SECTION IV. ADMIXTURES
DEFINITION AND PURPOSE
2-51. An admixture is any material other than cement, water, or aggregate that is added to concrete in small quantities--either immediately before or during mixing--to modify such properties as workability, strength, durability, watertightness, or wear resistance. Admixtures can also reduce segregation, the heat of hydration, and entrained air, and can either accelerate or retard setting and hardening. Similar results are obtainable by changing the concrete-mix proportions instead of using admixtures (except air-entraining ones). When possible, examine all alternatives before using an admixture to determine which is more economical or convenient.
2-52. A major advance in concrete technology in recent years is the introduction of tiny disconnected air bubbles into concrete called air entrainment. Air-entrained concrete results from using either an air-entraining cement or an air-entraining admixture during mixing. Adding entrained air to concrete provides important benefits in both plastic and hardened concrete, such as resistance to freezing and thawing in a saturated environment. Air entrapped in nonair-entrained concrete fills relatively large voids that are not uniformly distributed throughout the mix.
2-53. The following are properties of air-entrained concrete:
Workability. The improved workability of air-entrained concrete greatly reduces water and sand requirements, particularly in lean mixes and in mixes containing angular and poorly graded aggregates. In addition, the disconnected air bubbles reduce segregation and bleeding of plastic concrete.
Freeze-thaw durability. The expansion of water as it freezes in concrete can create enough pressure to rupture the concrete. However, entrained air bubbles serve as reservoirs for the expanded water, thereby relieving expansion pressure and preventing concrete damage.
Deicers resistance. Because entrained air prevents scaling caused by deicing chemicals used for snow and ice removal, air-entrained concrete is recommended for all applications where the concrete contacts deicing chemicals.
Sulfate resistance. Entrained air improves concrete's resistance to sulfate. Concrete made with a low W/C ratio, entrained air, and cement having a low tricalcium-aluminate content is the most resistant to sulfate attack.

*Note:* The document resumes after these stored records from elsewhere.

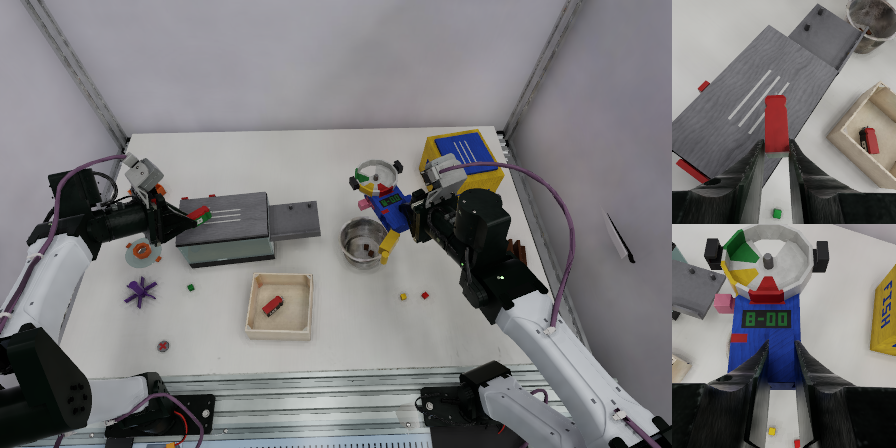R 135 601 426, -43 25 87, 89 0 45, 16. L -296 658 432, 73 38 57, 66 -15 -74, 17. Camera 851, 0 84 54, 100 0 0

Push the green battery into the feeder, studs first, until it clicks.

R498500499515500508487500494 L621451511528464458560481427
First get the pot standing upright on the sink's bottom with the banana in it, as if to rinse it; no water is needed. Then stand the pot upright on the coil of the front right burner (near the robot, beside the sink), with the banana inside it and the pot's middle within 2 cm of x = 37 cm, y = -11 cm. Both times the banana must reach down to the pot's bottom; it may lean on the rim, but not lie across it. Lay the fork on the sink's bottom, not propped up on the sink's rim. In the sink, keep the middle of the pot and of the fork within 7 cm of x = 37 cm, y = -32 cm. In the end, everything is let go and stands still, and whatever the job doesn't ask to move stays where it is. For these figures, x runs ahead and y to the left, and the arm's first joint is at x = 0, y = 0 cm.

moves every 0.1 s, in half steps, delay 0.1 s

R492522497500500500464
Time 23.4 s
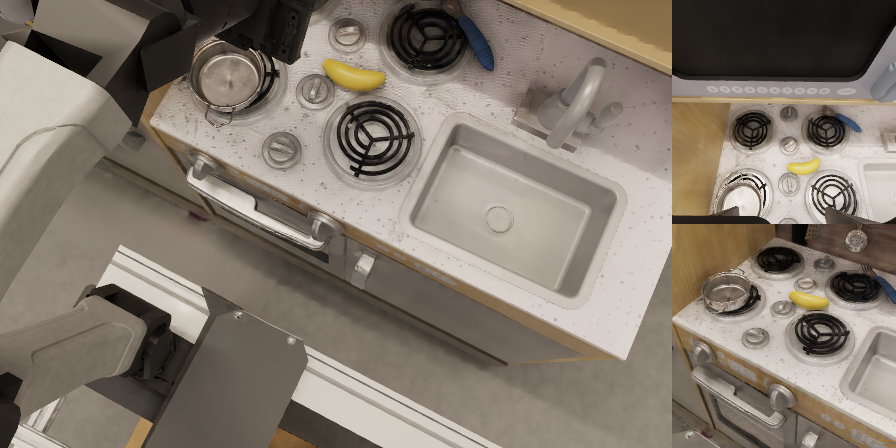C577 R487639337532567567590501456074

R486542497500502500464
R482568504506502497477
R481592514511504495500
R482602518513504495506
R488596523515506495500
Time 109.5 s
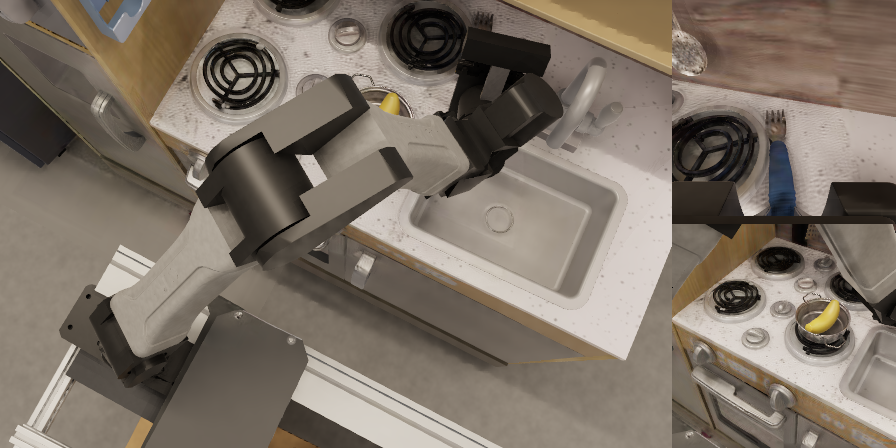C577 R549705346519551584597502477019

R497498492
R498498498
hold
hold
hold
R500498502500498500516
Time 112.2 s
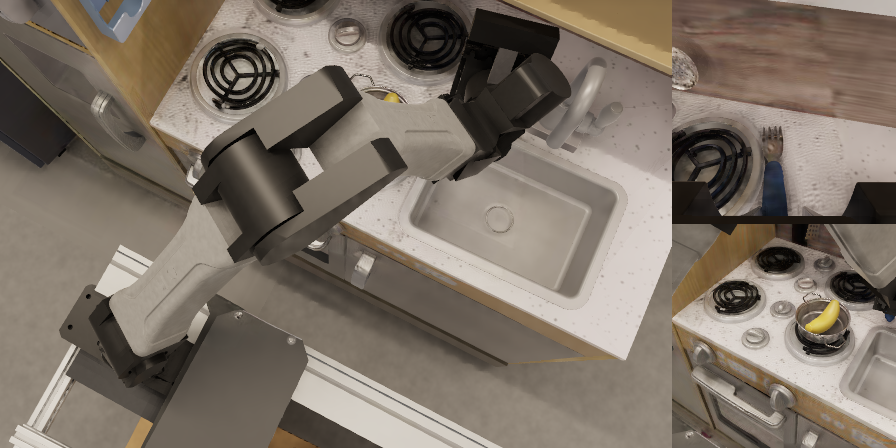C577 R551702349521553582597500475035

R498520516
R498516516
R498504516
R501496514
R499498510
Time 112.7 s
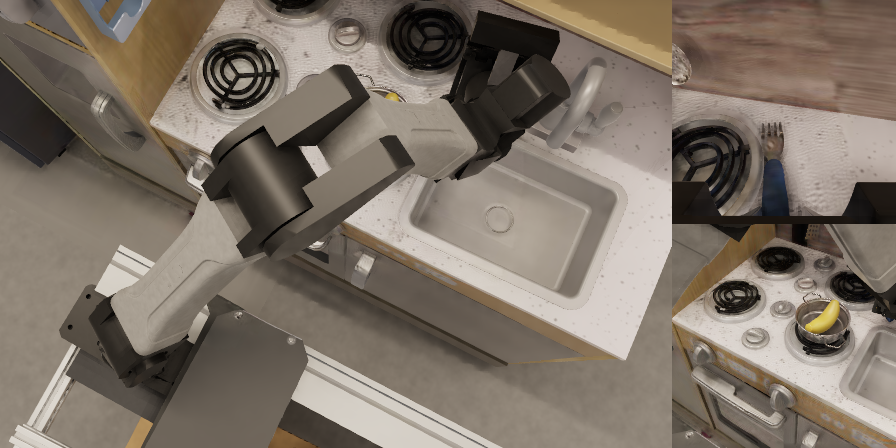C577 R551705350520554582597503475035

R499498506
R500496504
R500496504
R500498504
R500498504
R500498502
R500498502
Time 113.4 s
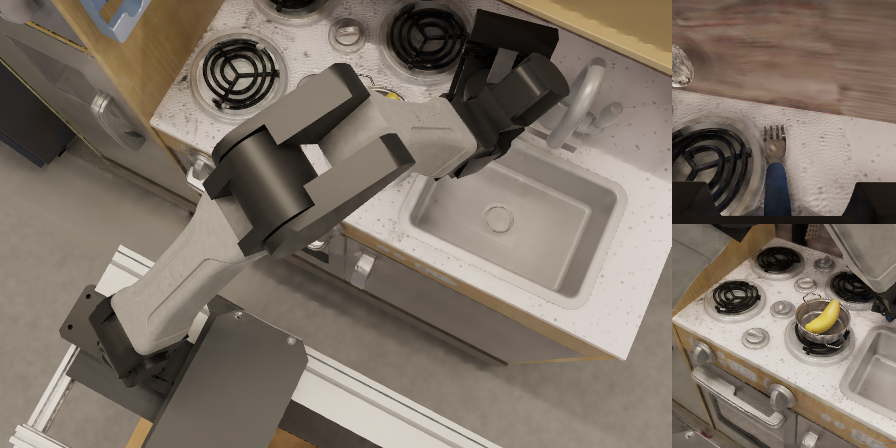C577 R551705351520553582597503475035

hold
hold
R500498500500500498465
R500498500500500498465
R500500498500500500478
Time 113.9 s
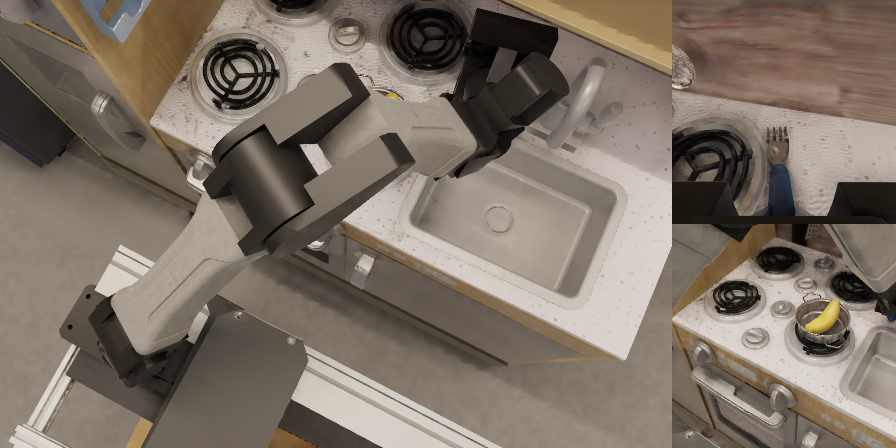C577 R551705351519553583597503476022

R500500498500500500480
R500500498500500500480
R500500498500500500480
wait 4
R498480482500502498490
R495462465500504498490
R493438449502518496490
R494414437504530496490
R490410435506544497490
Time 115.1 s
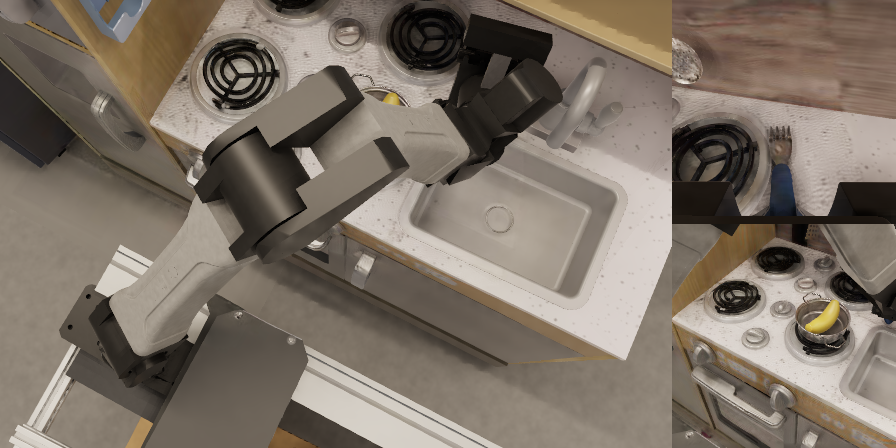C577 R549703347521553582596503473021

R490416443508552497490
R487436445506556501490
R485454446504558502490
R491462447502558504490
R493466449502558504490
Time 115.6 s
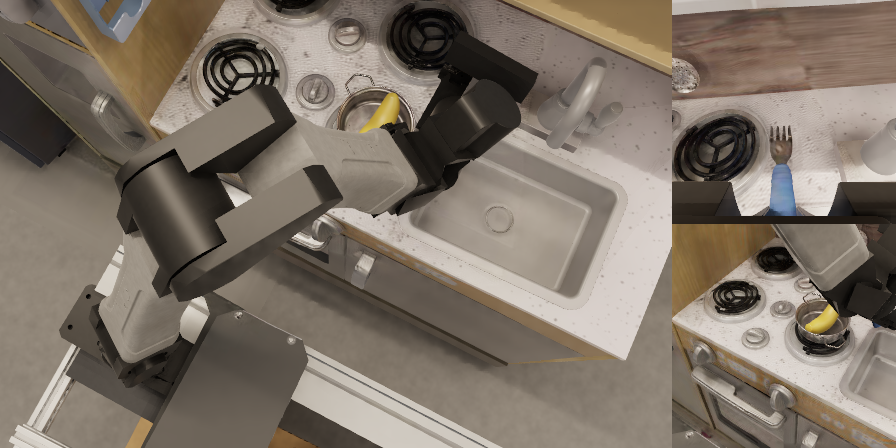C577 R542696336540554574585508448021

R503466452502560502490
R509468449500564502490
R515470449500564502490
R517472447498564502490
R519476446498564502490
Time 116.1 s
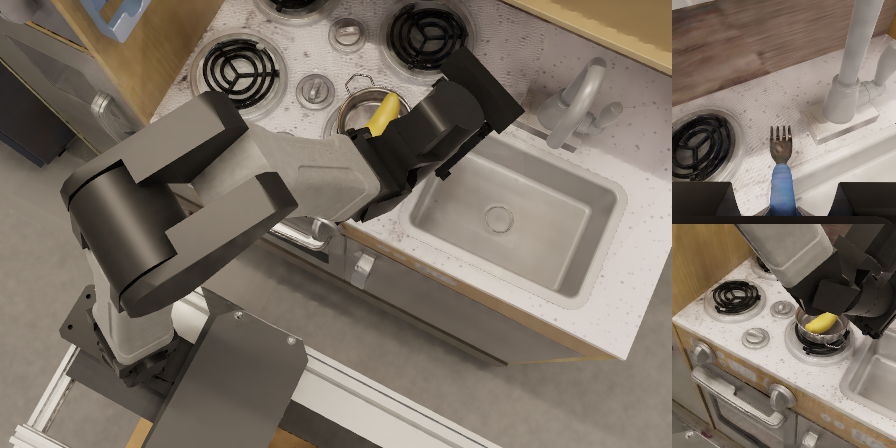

Strength. The voids to cement ratio basically determines air-entrained concrete strength. For this ratio, voids are defined as the total volume of water plus air (both entrained and entrapped). When the air content remains constant, the strength varies inversely with the W/C ratio. As the air content increases, you can generally maintain a given strength by holding the voids to the cement ratio constant. To do this, reduce the amount of mixing water, increase the amount of cement, or both. Any strength reduction that accompanies air entrainment is minimized because air-entrained concrete has lower W/C ratios than nonair-entrained concrete having the same slump. However, it is sometimes difficult to attain high strength with air-entrained concrete, such as when slumps remain constant while the concrete's temperature rises when using certain aggregates.
Abrasion resistance. Air-entrained concrete has about the same abrasion resistance as that of nonair-entrained concrete of the same compressive strength. Abrasion resistance increases as the compressive strength increases.
Watertightness. Air-entrained concrete is more watertight than nonair-entrained concrete since entrained air prevents interconnected capillary channels from forming. Therefore, use air-entrained concrete where watertightness is a requirement.
2-54. Air-entraining admixtures are usually liquid derivatives of natural wood resins, animal or vegetable fats or oils, alkali salts of sulfated or sulfonated organic compounds, and water-soluble soaps intended for use in the mixing water. The manufacturer provides instructions to produce a specified air content. Some manufacturers market automatic dispensers that accurately control the quantities of air-entraining agents in a mix. Air is incorporated in concrete by using air-entraining cement, an air-entraining admixture at the mixer, or both methods. Air-entraining cements should meet the specifications in ASTM C175. Add commercial air-entraining admixtures at the mixer. They should comply with ASTM C260. Use adequate controls to always ensure the proper air content. Factors affecting air content are:
Aggregate gradation and cement content. Both significantly affect the air content of both air-entrained and nonair-entrained concrete. For aggregate sizes smaller than 1 1/2 inch, the air content increases sharply as the aggregate size decreases due to the increase in cement volume. As cement content increases, the air content decreases but remains within the normal range of the cement content.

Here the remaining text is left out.